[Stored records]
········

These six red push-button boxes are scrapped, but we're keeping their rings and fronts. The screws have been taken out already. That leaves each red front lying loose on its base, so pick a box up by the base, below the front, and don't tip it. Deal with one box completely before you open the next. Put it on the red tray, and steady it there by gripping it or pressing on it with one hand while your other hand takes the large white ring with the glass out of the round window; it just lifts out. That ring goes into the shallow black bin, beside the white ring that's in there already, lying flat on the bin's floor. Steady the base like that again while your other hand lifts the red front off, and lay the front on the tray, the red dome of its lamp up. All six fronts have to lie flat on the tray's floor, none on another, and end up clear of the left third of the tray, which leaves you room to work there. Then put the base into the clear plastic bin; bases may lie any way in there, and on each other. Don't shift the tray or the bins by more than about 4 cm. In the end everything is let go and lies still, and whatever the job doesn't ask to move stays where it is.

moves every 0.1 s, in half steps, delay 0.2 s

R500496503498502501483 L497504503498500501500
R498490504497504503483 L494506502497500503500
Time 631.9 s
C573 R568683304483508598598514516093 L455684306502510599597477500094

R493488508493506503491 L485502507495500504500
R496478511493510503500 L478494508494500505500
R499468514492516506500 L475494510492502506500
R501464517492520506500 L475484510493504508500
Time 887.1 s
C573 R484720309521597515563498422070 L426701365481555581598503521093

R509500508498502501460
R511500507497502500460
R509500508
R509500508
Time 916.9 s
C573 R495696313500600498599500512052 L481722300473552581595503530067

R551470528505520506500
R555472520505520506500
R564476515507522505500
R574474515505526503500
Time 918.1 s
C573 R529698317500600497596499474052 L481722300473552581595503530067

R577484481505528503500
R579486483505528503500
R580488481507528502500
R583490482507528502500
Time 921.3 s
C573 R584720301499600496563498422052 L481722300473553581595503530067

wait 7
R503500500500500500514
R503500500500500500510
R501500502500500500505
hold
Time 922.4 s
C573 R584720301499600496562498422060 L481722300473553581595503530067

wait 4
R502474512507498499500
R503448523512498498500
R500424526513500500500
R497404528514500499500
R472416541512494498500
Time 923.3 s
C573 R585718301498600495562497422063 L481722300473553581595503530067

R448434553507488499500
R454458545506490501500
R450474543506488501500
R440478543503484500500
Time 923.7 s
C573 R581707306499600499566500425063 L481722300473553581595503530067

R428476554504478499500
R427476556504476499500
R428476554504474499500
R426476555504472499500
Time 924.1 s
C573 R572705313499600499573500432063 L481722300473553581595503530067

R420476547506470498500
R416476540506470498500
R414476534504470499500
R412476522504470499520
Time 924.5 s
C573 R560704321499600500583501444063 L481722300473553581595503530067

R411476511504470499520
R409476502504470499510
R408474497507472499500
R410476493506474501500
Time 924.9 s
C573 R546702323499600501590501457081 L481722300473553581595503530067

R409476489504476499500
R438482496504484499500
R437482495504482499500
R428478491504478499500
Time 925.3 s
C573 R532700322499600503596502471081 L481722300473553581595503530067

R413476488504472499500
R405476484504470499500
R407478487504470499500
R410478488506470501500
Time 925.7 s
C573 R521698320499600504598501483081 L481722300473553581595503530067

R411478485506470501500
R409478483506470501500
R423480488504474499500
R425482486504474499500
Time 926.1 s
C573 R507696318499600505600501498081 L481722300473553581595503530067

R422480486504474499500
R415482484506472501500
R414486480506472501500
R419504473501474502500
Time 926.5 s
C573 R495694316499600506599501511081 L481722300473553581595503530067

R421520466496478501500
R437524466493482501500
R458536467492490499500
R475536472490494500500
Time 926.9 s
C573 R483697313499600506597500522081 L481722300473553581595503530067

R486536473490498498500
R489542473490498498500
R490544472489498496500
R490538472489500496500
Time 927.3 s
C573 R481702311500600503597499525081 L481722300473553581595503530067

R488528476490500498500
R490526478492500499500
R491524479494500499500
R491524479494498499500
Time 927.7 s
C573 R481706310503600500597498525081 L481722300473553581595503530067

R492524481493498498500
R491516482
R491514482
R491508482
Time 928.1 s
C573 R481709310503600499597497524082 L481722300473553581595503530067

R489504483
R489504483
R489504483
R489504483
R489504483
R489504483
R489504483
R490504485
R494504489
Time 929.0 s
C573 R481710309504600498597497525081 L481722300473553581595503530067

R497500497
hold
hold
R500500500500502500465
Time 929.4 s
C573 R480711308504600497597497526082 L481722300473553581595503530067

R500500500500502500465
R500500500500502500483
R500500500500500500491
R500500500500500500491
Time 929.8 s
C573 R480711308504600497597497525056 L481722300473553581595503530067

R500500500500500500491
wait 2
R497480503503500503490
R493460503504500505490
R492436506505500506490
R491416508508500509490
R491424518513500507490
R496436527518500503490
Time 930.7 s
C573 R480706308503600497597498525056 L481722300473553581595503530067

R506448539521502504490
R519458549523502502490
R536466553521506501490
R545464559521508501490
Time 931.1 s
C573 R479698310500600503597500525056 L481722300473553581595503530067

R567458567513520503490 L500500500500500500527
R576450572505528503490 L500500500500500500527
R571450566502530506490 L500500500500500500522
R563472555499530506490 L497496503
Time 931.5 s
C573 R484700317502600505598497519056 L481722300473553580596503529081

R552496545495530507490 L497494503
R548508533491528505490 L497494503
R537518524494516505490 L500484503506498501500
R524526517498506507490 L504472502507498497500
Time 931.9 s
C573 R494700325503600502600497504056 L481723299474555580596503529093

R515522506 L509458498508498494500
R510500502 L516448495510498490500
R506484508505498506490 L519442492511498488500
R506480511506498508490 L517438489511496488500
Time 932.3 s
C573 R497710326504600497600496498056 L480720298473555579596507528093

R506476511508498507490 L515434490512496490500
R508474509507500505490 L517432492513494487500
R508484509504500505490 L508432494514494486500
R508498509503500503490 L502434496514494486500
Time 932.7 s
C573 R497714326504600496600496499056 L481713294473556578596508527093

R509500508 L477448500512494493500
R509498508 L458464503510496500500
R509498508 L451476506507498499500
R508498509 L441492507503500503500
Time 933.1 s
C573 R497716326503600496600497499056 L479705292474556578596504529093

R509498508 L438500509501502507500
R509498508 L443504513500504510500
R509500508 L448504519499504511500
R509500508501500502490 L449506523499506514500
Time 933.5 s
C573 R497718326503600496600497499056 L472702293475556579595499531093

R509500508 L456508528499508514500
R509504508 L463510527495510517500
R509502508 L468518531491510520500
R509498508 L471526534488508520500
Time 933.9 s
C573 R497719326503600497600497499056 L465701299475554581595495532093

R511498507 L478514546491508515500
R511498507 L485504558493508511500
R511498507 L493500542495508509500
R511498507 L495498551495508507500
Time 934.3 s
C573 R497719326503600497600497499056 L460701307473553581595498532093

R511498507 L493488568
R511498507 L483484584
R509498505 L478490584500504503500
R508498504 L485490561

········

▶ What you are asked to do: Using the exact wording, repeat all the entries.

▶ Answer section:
These six red push-button boxes are scrapped, but we're keeping their rings and fronts. The screws have been taken out already. That leaves each red front lying loose on its base, so pick a box up by the base, below the front, and don't tip it. Deal with one box completely before you open the next. Put it on the red tray, and steady it there by gripping it or pressing on it with one hand while your other hand takes the large white ring with the glass out of the round window; it just lifts out. That ring goes into the shallow black bin, beside the white ring that's in there already, lying flat on the bin's floor. Steady the base like that again while your other hand lifts the red front off, and lay the front on the tray, the red dome of its lamp up. All six fronts have to lie flat on the tray's floor, none on another, and end up clear of the left third of the tray, which leaves you room to work there. Then put the base into the clear plastic bin; bases may lie any way in there, and on each other. Don't shift the tray or the bins by more than about 4 cm. In the end everything is let go and lies still, and whatever the job doesn't ask to move stays where it is.

moves every 0.1 s, in half steps, delay 0.2 s

R500496503498502501483 L497504503498500501500
R498490504497504503483 L494506502497500503500
Time 631.9 s
C573 R568683304483508598598514516093 L455684306502510599597477500094

R493488508493506503491 L485502507495500504500
R496478511493510503500 L478494508494500505500
R499468514492516506500 L475494510492502506500
R501464517492520506500 L475484510493504508500
Time 887.1 s
C573 R484720309521597515563498422070 L426701365481555581598503521093

R509500508498502501460
R511500507497502500460
R509500508
R509500508
Time 916.9 s
C573 R495696313500600498599500512052 L481722300473552581595503530067

R551470528505520506500
R555472520505520506500
R564476515507522505500
R574474515505526503500
Time 918.1 s
C573 R529698317500600497596499474052 L481722300473552581595503530067

R577484481505528503500
R579486483505528503500
R580488481507528502500
R583490482507528502500
Time 921.3 s
C573 R584720301499600496563498422052 L481722300473553581595503530067

wait 7
R503500500500500500514
R503500500500500500510
R501500502500500500505
hold
Time 922.4 s
C573 R584720301499600496562498422060 L481722300473553581595503530067

wait 4
R502474512507498499500
R503448523512498498500
R500424526513500500500
R497404528514500499500
R472416541512494498500
Time 923.3 s
C573 R585718301498600495562497422063 L481722300473553581595503530067

R448434553507488499500
R454458545506490501500
R450474543506488501500
R440478543503484500500
Time 923.7 s
C573 R581707306499600499566500425063 L481722300473553581595503530067

R428476554504478499500
R427476556504476499500
R428476554504474499500
R426476555504472499500
Time 924.1 s
C573 R572705313499600499573500432063 L481722300473553581595503530067

R420476547506470498500
R416476540506470498500
R414476534504470499500
R412476522504470499520
Time 924.5 s
C573 R560704321499600500583501444063 L481722300473553581595503530067

R411476511504470499520
R409476502504470499510
R408474497507472499500
R410476493506474501500
Time 924.9 s
C573 R546702323499600501590501457081 L481722300473553581595503530067

R409476489504476499500
R438482496504484499500
R437482495504482499500
R428478491504478499500
Time 925.3 s
C573 R532700322499600503596502471081 L481722300473553581595503530067

R413476488504472499500
R405476484504470499500
R407478487504470499500
R410478488506470501500
Time 925.7 s
C573 R521698320499600504598501483081 L481722300473553581595503530067

R411478485506470501500
R409478483506470501500
R423480488504474499500
R425482486504474499500
Time 926.1 s
C573 R507696318499600505600501498081 L481722300473553581595503530067

R422480486504474499500
R415482484506472501500
R414486480506472501500
R419504473501474502500
Time 926.5 s
C573 R495694316499600506599501511081 L481722300473553581595503530067

R421520466496478501500
R437524466493482501500
R458536467492490499500
R475536472490494500500
Time 926.9 s
C573 R483697313499600506597500522081 L481722300473553581595503530067

R486536473490498498500
R489542473490498498500
R490544472489498496500
R490538472489500496500
Time 927.3 s
C573 R481702311500600503597499525081 L481722300473553581595503530067

R488528476490500498500
R490526478492500499500
R491524479494500499500
R491524479494498499500
Time 927.7 s
C573 R481706310503600500597498525081 L481722300473553581595503530067

R492524481493498498500
R491516482
R491514482
R491508482
Time 928.1 s
C573 R481709310503600499597497524082 L481722300473553581595503530067

R489504483
R489504483
R489504483
R489504483
R489504483
R489504483
R489504483
R490504485
R494504489
Time 929.0 s
C573 R481710309504600498597497525081 L481722300473553581595503530067

R497500497
hold
hold
R500500500500502500465
Time 929.4 s
C573 R480711308504600497597497526082 L481722300473553581595503530067

R500500500500502500465
R500500500500502500483
R500500500500500500491
R500500500500500500491
Time 929.8 s
C573 R480711308504600497597497525056 L481722300473553581595503530067

R500500500500500500491
wait 2
R497480503503500503490
R493460503504500505490
R492436506505500506490
R491416508508500509490
R491424518513500507490
R496436527518500503490
Time 930.7 s
C573 R480706308503600497597498525056 L481722300473553581595503530067

R506448539521502504490
R519458549523502502490
R536466553521506501490
R545464559521508501490
Time 931.1 s
C573 R479698310500600503597500525056 L481722300473553581595503530067

R567458567513520503490 L500500500500500500527
R576450572505528503490 L500500500500500500527
R571450566502530506490 L500500500500500500522
R563472555499530506490 L497496503
Time 931.5 s
C573 R484700317502600505598497519056 L481722300473553580596503529081

R552496545495530507490 L497494503
R548508533491528505490 L497494503
R537518524494516505490 L500484503506498501500
R524526517498506507490 L504472502507498497500
Time 931.9 s
C573 R494700325503600502600497504056 L481723299474555580596503529093

R515522506 L509458498508498494500
R510500502 L516448495510498490500
R506484508505498506490 L519442492511498488500
R506480511506498508490 L517438489511496488500
Time 932.3 s
C573 R497710326504600497600496498056 L480720298473555579596507528093

R506476511508498507490 L515434490512496490500
R508474509507500505490 L517432492513494487500
R508484509504500505490 L508432494514494486500
R508498509503500503490 L502434496514494486500
Time 932.7 s
C573 R497714326504600496600496499056 L481713294473556578596508527093

R509500508 L477448500512494493500
R509498508 L458464503510496500500
R509498508 L451476506507498499500
R508498509 L441492507503500503500
Time 933.1 s
C573 R497716326503600496600497499056 L479705292474556578596504529093

R509498508 L438500509501502507500
R509498508 L443504513500504510500
R509500508 L448504519499504511500
R509500508501500502490 L449506523499506514500
Time 933.5 s
C573 R497718326503600496600497499056 L472702293475556579595499531093

R509500508 L456508528499508514500
R509504508 L463510527495510517500
R509502508 L468518531491510520500
R509498508 L471526534488508520500
Time 933.9 s
C573 R497719326503600497600497499056 L465701299475554581595495532093

R511498507 L478514546491508515500
R511498507 L485504558493508511500
R511498507 L493500542495508509500
R511498507 L495498551495508507500
Time 934.3 s
C573 R497719326503600497600497499056 L460701307473553581595498532093

R511498507 L493488568
R511498507 L483484584
R509498505 L478490584500504503500
R508498504 L485490561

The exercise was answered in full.